John believes he is protecting the purity of the Lord’s name. But, really, he’s only guarding his own privilege and status. It’s telling that the apostles want to shut down the ministry of an exorcist. Authority to drive out demons and unclean spirits was one of the specific powers entrusted to the Twelve (see Mark 3:14–15; 6:7, 13).
Cleanse me from my unknown faults, we pray in today’s Psalm. Often, like Joshua and John, perhaps without noticing it, we cloak our failings and fears under the guise of our desire to defend Christ or the Church.
But as Jesus says today, instead of worrying about who is a real Christian and who is not, we should make sure that we ourselves are leading lives worthy of our calling as disciples (see Ephesians 1:4).

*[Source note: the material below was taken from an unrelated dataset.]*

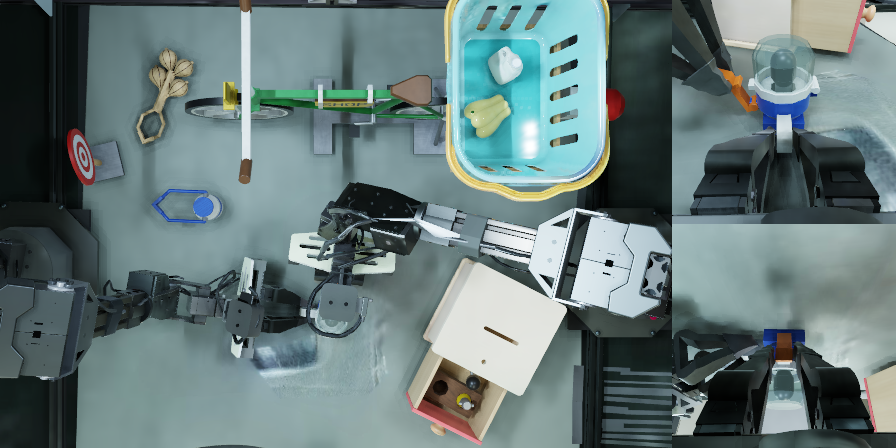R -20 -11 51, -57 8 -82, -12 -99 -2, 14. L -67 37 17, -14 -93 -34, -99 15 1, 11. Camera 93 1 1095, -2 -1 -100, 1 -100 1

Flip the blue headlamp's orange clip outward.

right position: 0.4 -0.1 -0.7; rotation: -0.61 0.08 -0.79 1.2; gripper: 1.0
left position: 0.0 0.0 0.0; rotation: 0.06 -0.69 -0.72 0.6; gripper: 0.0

Does the advice we give, or the example of our actions, give scandal—causing others to doubt or lose faith? Do we do what we do with mixed motives instead of seeking only the Father’s will? Are we living, as this Sunday’s Epistle warns, for our own luxury and pleasure, and neglecting our neighbors?
We need to keep meditating on His Law, as we sing in today’s Psalm. We need to pray for the grace to detect our failings and to overcome them.
Mon, 17 September 2012
In today's First Reading, it's like we have our ears pressed to the wall and can hear the murderous grumblings of the elders, chief priests and scribes - who last week Jesus predicted would torture and kill Him (see Mark 8:31; 10:33-34).
The liturgy invites us to see this passage from the Book of Wisdom as a prophecy of the Lord's Passion. We hear His enemies complain that "the Just One" has challenged their authority, reproached them for breaking the law of Moses, for betraying their training as leaders and teachers.
And we hear chilling words that foreshadow how they will mock Him as He hangs on the cross: "For if the Just One be the Son of God, He will...deliver Him..." (compare Matthew 27:41-43).
Today's Gospel and Psalm give us the flip side of the First Reading. In both, we hear of Jesus' sufferings from His point of view. Though His enemies surround Him, He offers himself freely in sacrifice, trusting that God will sustain Him.
But the apostles today don't understand this second announcement of Christ's passion. They begin arguing over issues of succession -- over who among them is greatest, who will be chosen to lead after Christ is killed.
Again they are thinking not as God, but as human beings (see Mark ). And again Jesus teaches the Twelve -- the chosen leaders of His Church -- that they must lead by imitating His example of love and self-sacrifice. They must be "servants of all," especially the weak and the helpless - symbolized by the child He embraces and places in their midst.
This is a lesson for us, too. We must have the mind of Christ, who humbled himself to come among us (see Philippians 2: 5-11). We must freely offer ourselves, making everything we do a sacrifice in praise of His name.
As James says in today's Epistle, we must seek wisdom from above, desiring humility not glory, and in all things be gentle and full of mercy.
Mon, 10 September 2012
In today's Gospel, we reach a pivotal moment in our walk with the Lord. After weeks of listening to His words and witnessing His deeds, along with the disciples we're asked to decide who Jesus truly is.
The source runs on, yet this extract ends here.